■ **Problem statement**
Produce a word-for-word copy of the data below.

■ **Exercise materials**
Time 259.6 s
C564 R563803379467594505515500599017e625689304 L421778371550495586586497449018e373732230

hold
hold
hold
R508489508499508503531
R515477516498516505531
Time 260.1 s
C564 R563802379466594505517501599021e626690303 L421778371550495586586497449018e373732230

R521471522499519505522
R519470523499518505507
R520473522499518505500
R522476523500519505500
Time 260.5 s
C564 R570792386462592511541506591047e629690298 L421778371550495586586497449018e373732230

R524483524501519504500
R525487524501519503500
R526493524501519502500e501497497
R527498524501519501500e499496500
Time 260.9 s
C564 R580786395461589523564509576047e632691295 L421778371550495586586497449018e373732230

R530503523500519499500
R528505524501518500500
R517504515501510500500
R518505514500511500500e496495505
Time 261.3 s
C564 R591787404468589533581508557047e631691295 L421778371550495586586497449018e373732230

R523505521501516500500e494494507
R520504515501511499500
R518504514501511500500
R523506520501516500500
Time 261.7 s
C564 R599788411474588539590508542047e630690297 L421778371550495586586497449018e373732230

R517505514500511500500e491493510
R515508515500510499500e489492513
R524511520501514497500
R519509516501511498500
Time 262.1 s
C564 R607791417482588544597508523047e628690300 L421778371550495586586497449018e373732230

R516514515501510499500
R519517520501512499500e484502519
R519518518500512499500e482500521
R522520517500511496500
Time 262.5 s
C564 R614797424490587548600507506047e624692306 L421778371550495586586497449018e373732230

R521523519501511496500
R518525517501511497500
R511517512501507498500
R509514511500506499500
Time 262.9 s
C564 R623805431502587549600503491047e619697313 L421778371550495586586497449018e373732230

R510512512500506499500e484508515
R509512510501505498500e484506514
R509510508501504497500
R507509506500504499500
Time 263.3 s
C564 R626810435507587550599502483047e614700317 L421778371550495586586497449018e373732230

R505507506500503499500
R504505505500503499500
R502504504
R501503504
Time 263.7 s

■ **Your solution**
Time 259.6 s
C564 R563803379467594505515500599017e625689304 L421778371550495586586497449018e373732230

hold
hold
hold
R508489508499508503531
R515477516498516505531
Time 260.1 s
C564 R563802379466594505517501599021e626690303 L421778371550495586586497449018e373732230

R521471522499519505522
R519470523499518505507
R520473522499518505500
R522476523500519505500
Time 260.5 s
C564 R570792386462592511541506591047e629690298 L421778371550495586586497449018e373732230

R524483524501519504500
R525487524501519503500
R526493524501519502500e501497497
R527498524501519501500e499496500
Time 260.9 s
C564 R580786395461589523564509576047e632691295 L421778371550495586586497449018e373732230

R530503523500519499500
R528505524501518500500
R517504515501510500500
R518505514500511500500e496495505
Time 261.3 s
C564 R591787404468589533581508557047e631691295 L421778371550495586586497449018e373732230

R523505521501516500500e494494507
R520504515501511499500
R518504514501511500500
R523506520501516500500
Time 261.7 s
C564 R599788411474588539590508542047e630690297 L421778371550495586586497449018e373732230

R517505514500511500500e491493510
R515508515500510499500e489492513
R524511520501514497500
R519509516501511498500
Time 262.1 s
C564 R607791417482588544597508523047e628690300 L421778371550495586586497449018e373732230

R516514515501510499500
R519517520501512499500e484502519
R519518518500512499500e482500521
R522520517500511496500
Time 262.5 s
C564 R614797424490587548600507506047e624692306 L421778371550495586586497449018e373732230

R521523519501511496500
R518525517501511497500
R511517512501507498500
R509514511500506499500
Time 262.9 s
C564 R623805431502587549600503491047e619697313 L421778371550495586586497449018e373732230

R510512512500506499500e484508515
R509512510501505498500e484506514
R509510508501504497500
R507509506500504499500
Time 263.3 s
C564 R626810435507587550599502483047e614700317 L421778371550495586586497449018e373732230

R505507506500503499500
R504505505500503499500
R502504504
R501503504
Time 263.7 s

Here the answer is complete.